How to Be Alone, Mindfully (video)

Your brain needs downtime. Why not spend some time with yourself?

Illustration courtesy of Andrea Dorfman

Being alone can be scary. We often actively avoid it.

Tanya Davis is good with solitude. She wrote a poem called How To Be Alone, full of tips on the many ways you can come to enjoy being by yourself.

How To Be Alone—shared in both a YouTube video and an illustrated book by filmmaker and animator Andrea Dorfman—has received more than eight million online views.

As a yoga practitioner and meditator, Davis has found a way to deal with feelings of loneliness. She tells Mindful: “Sitting down, seeing the thoughts come and watching them dissipate while not holding on to them has become a real tool for me.”

Davis also has some suggestions for starting simply: go to the library, have dinner in a restaurant, take a stroll in the woods.

“It doesn’t mean you aren’t connected,” writes Davis. “Just take the perspective you get from being one person alone in one head and feel the effects of it. Take silence and respect it.”

Below are some illustrated suggestions from the How to Be Alone, courtesy of Andrea Dorfman.

An illustrated image depicts a pair of hands typing on a laptop, placed on a pink table. Beside the laptop sits a cup of coffee. The green background features handwritten text: "where you can get the caffeine fix and sit and stay there"—perfect for those figuring out how to be alone.

A woman wearing a pink dress with drops of water on her back. The text on her dress reads, "Dance until your toes sting and beads of perspiration remind you of life's best things down your back like a brook of blessings." Her left hand is raised to the side, embodying the essence of how to be alone gracefully.

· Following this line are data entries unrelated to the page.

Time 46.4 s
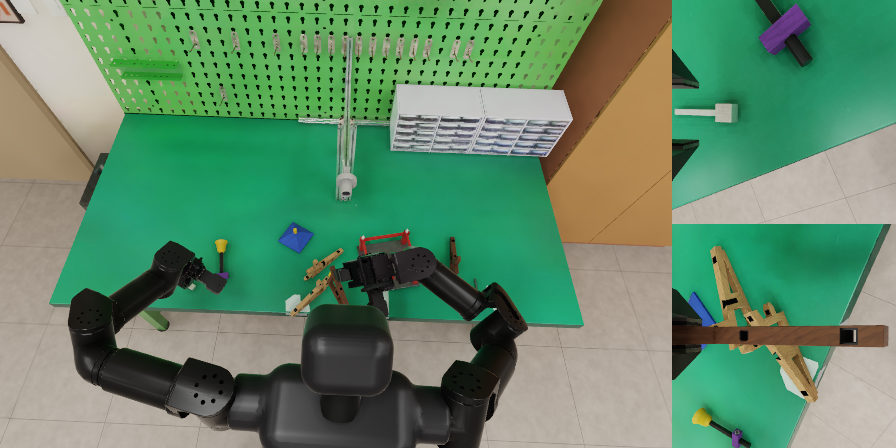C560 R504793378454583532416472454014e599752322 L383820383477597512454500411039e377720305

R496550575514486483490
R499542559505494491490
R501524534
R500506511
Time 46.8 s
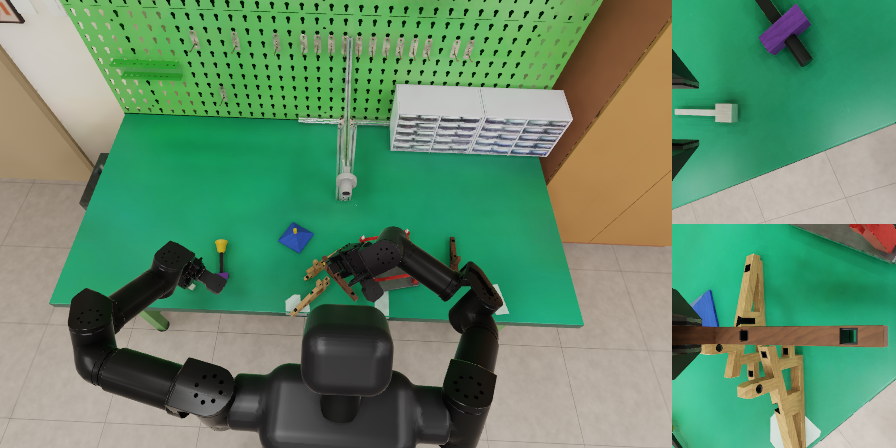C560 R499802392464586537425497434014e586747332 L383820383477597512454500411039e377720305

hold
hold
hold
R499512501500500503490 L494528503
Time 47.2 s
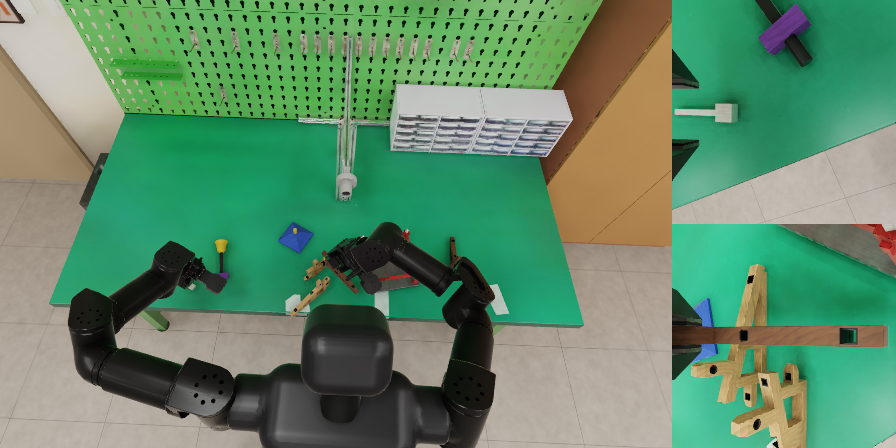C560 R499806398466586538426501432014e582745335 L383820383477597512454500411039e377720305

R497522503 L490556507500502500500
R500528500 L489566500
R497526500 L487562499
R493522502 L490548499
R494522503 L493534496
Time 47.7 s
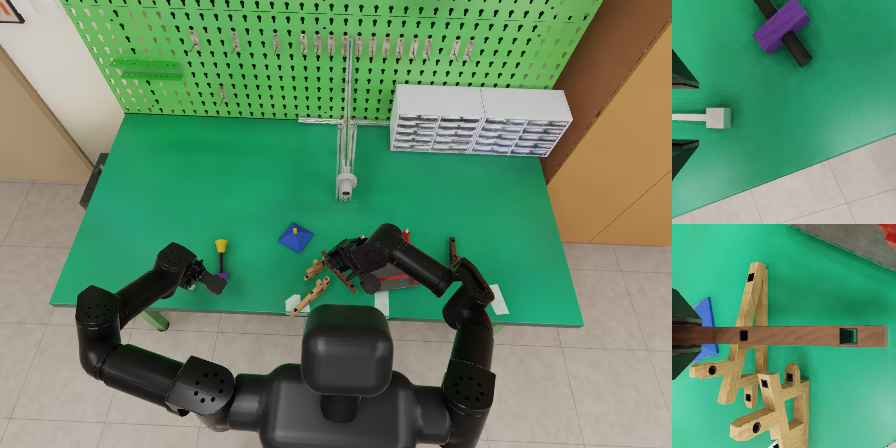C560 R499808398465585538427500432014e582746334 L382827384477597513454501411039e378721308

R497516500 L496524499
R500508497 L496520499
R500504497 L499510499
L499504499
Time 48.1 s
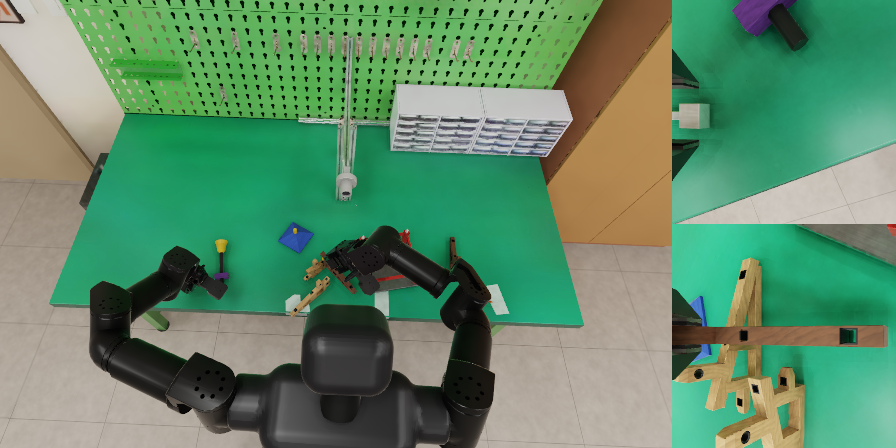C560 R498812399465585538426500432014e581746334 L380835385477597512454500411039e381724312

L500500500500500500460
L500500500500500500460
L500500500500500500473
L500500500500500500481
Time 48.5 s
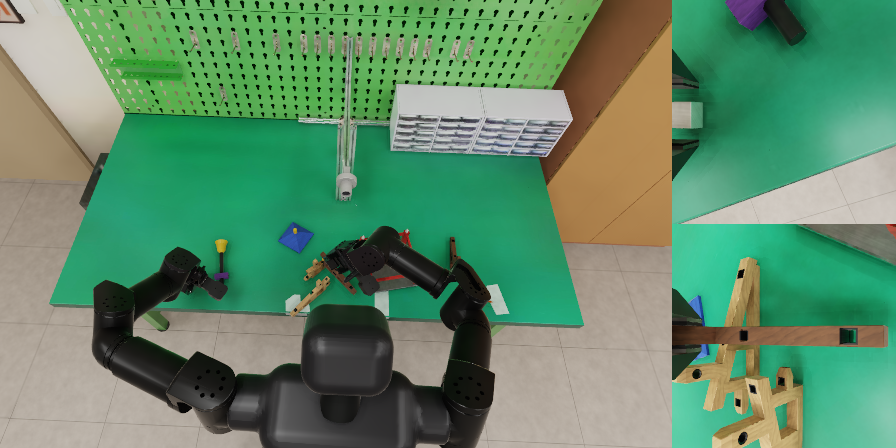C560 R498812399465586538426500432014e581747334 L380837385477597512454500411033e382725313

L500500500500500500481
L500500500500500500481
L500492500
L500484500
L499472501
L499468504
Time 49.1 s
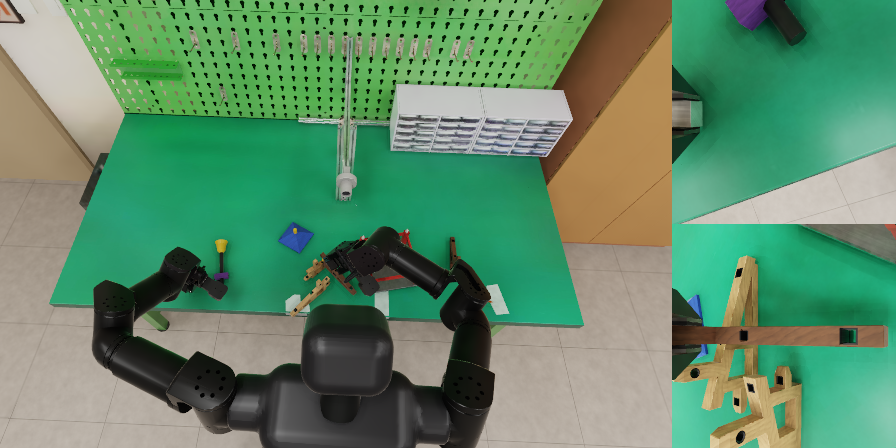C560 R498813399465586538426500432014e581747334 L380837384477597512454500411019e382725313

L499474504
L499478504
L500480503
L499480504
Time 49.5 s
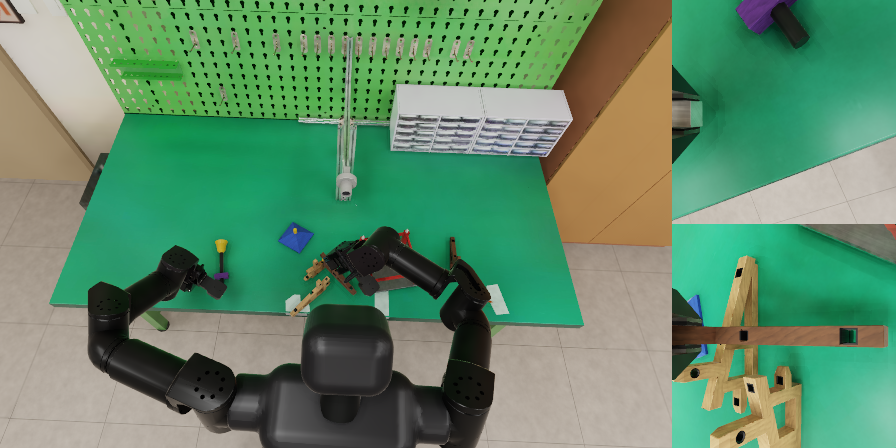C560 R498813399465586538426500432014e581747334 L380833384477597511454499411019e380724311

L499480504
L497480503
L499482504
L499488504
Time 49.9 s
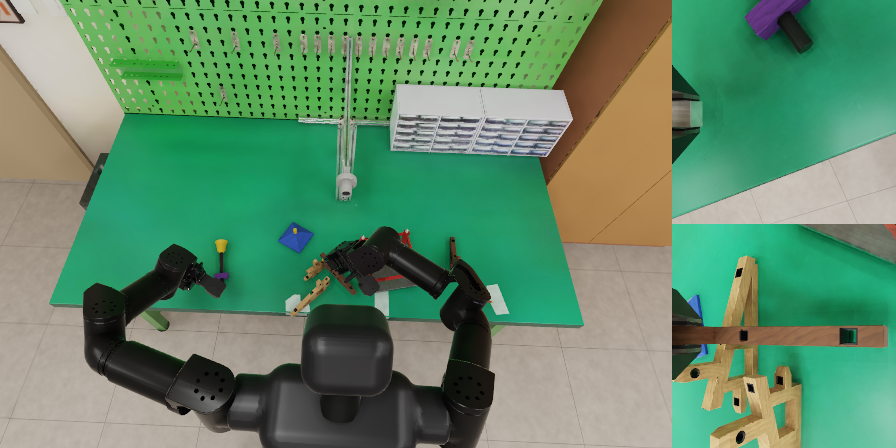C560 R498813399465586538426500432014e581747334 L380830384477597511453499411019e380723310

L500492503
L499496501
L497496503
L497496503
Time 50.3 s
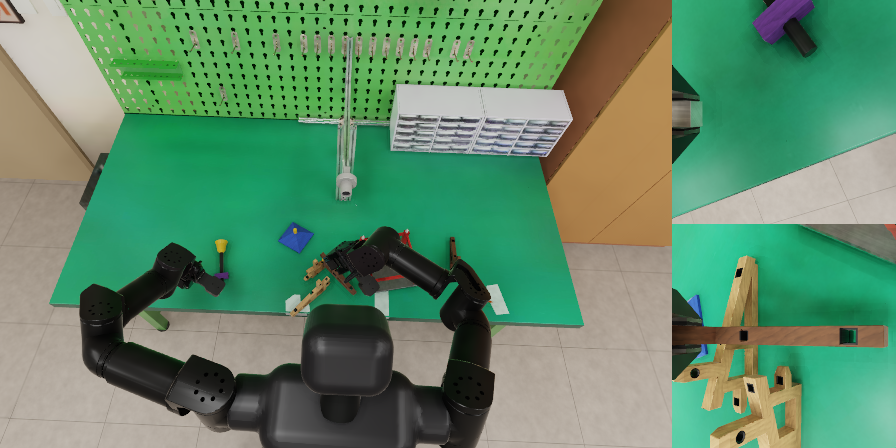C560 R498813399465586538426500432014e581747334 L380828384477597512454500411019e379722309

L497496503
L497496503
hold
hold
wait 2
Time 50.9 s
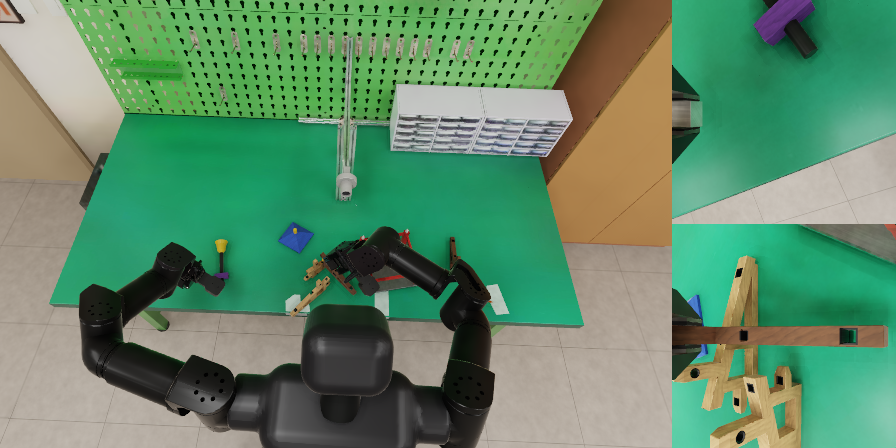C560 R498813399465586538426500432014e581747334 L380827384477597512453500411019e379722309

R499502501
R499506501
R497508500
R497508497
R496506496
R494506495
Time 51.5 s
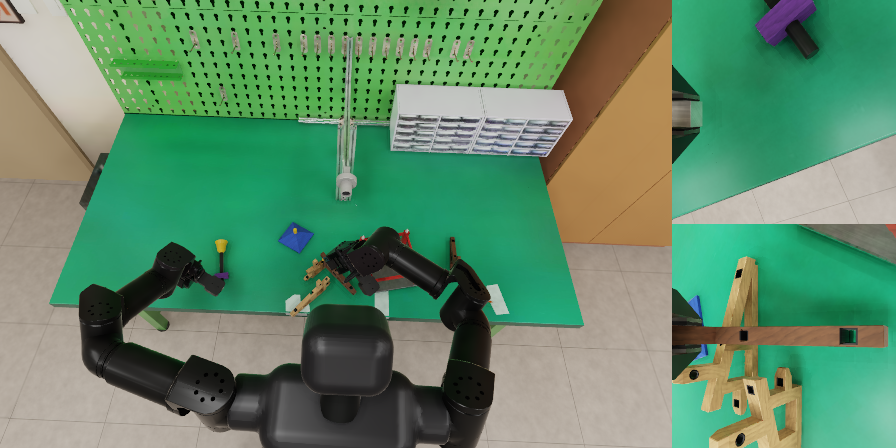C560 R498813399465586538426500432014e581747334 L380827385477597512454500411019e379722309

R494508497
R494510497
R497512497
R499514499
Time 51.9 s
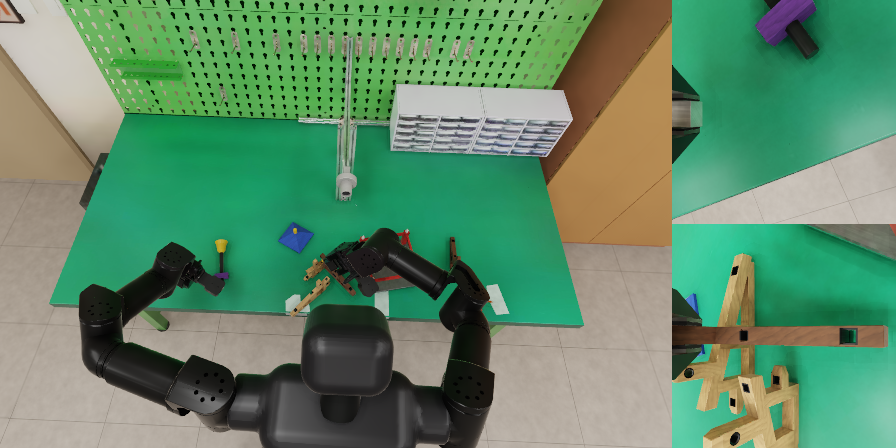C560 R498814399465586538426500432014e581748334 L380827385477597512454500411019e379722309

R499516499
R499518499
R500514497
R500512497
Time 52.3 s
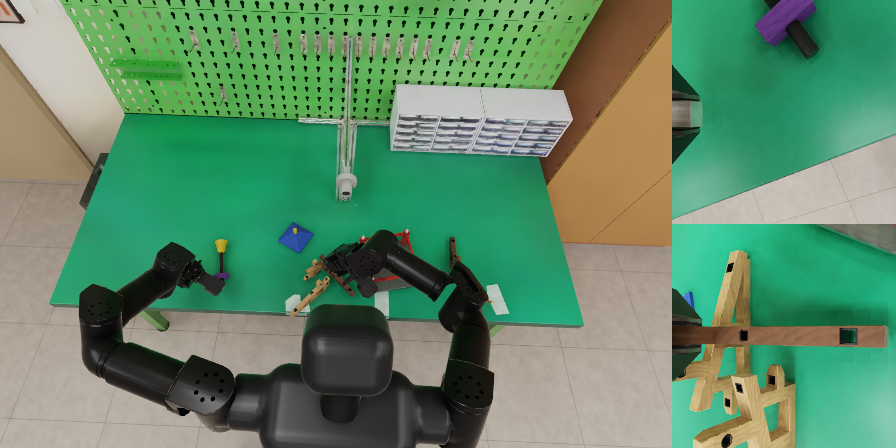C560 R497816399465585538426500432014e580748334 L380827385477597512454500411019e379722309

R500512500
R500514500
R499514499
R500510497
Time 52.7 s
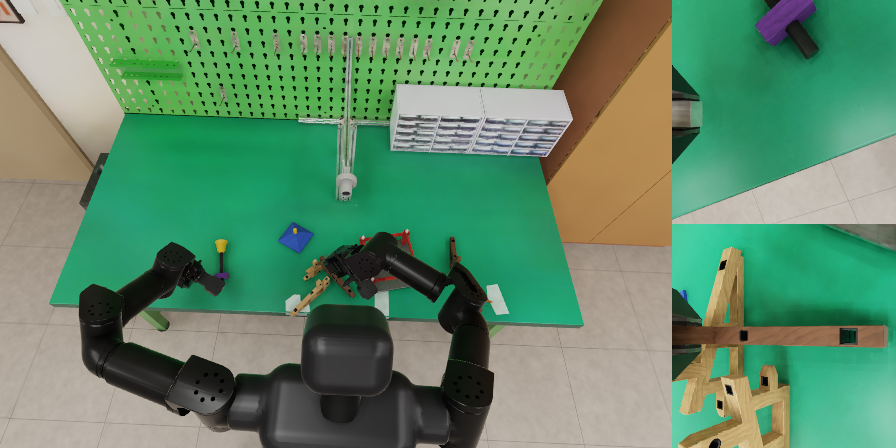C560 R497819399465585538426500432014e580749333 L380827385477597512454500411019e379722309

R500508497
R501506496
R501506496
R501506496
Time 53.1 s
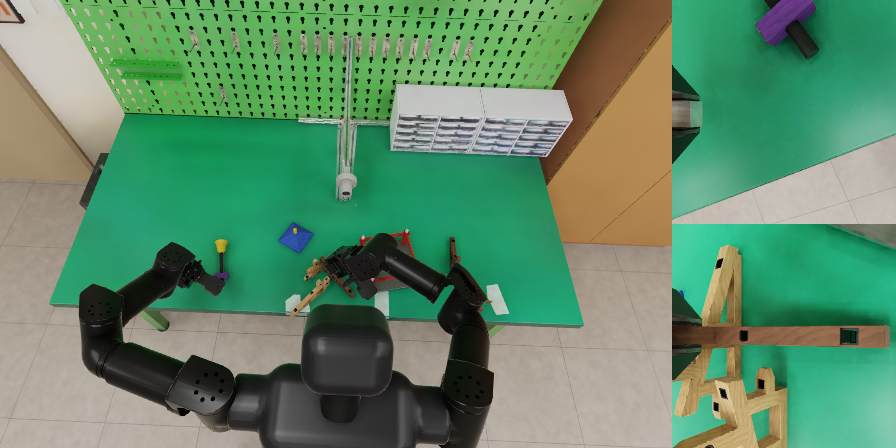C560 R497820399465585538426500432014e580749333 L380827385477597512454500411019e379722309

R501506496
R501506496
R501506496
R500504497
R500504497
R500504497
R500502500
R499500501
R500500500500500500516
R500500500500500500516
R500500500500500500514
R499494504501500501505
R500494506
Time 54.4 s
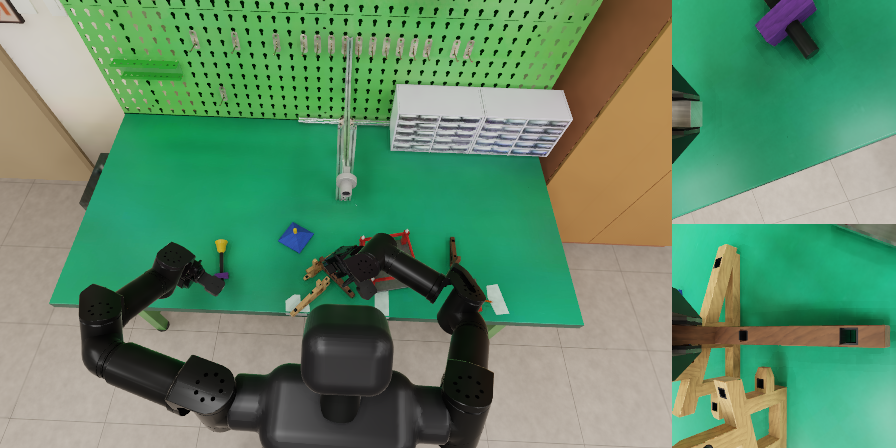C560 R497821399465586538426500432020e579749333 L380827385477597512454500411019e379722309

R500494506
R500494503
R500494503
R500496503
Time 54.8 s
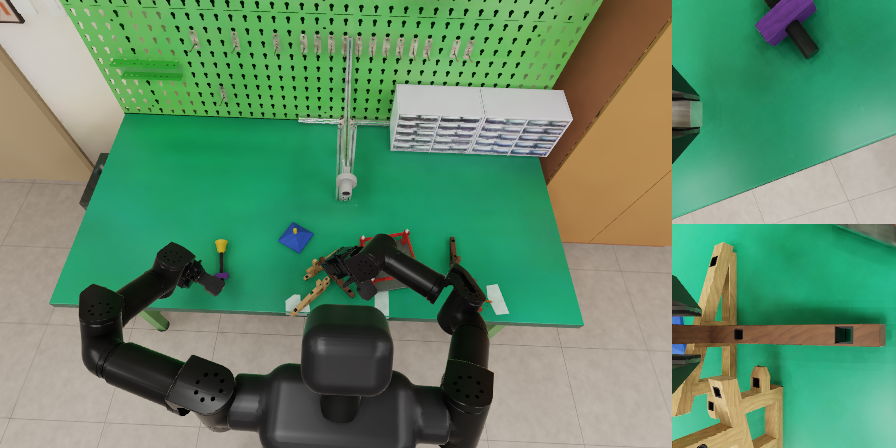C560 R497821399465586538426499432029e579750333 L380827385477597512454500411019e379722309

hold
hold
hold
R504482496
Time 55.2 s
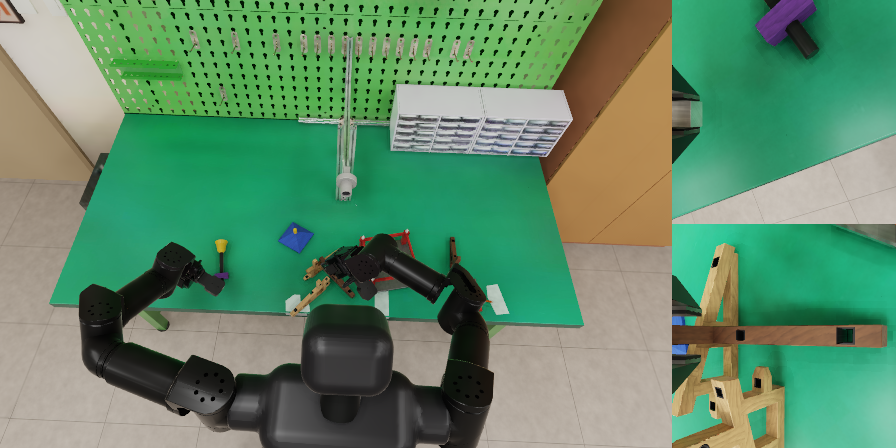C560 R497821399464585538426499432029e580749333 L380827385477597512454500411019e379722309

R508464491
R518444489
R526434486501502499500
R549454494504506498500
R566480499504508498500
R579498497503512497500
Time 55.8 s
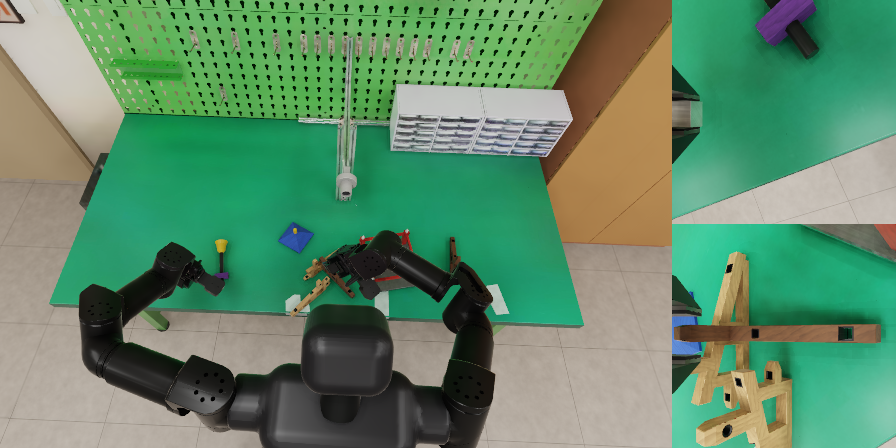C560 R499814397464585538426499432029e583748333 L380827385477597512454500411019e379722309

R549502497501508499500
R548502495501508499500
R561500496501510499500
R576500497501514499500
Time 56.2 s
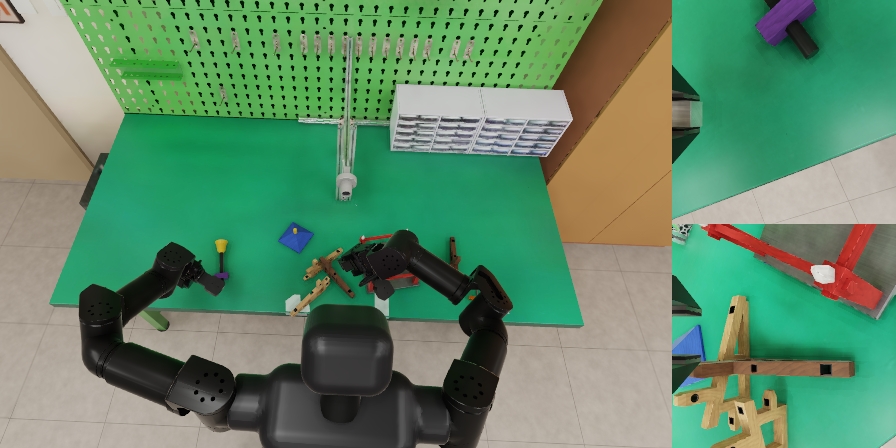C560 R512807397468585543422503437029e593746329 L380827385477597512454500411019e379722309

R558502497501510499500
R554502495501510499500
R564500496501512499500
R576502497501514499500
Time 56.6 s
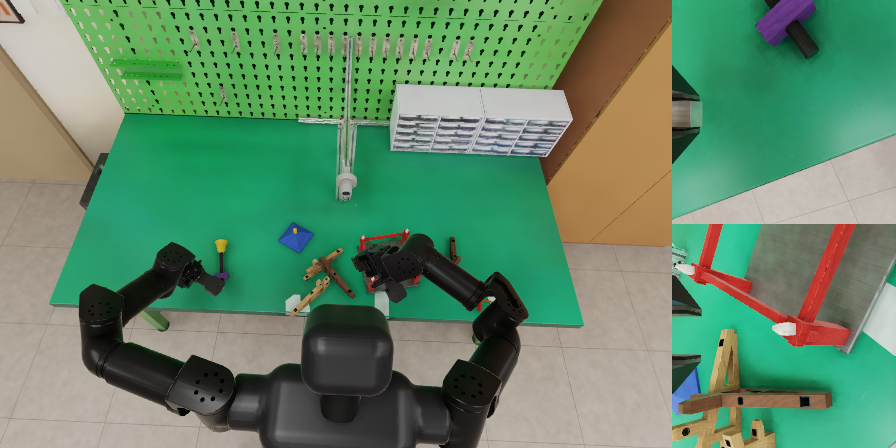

Illustration of two pairs of high-heeled shoes, one red and one orange, against a vibrant blue background. Handwritten white text says, "And then take yourself out dancing to a club where no one knows you. Learn how to be alone and enjoy your own company.

A string of socks in various colors and sizes hangs on a clothesline against a bright blue background. The words "be patient" are written in cursive above the socks, offering a gentle reminder on how to be alone.

This web extra provides additional information related to an article titled, “Solitary Refinement,” which appeared in the June 2014 issue of Mindful magazine.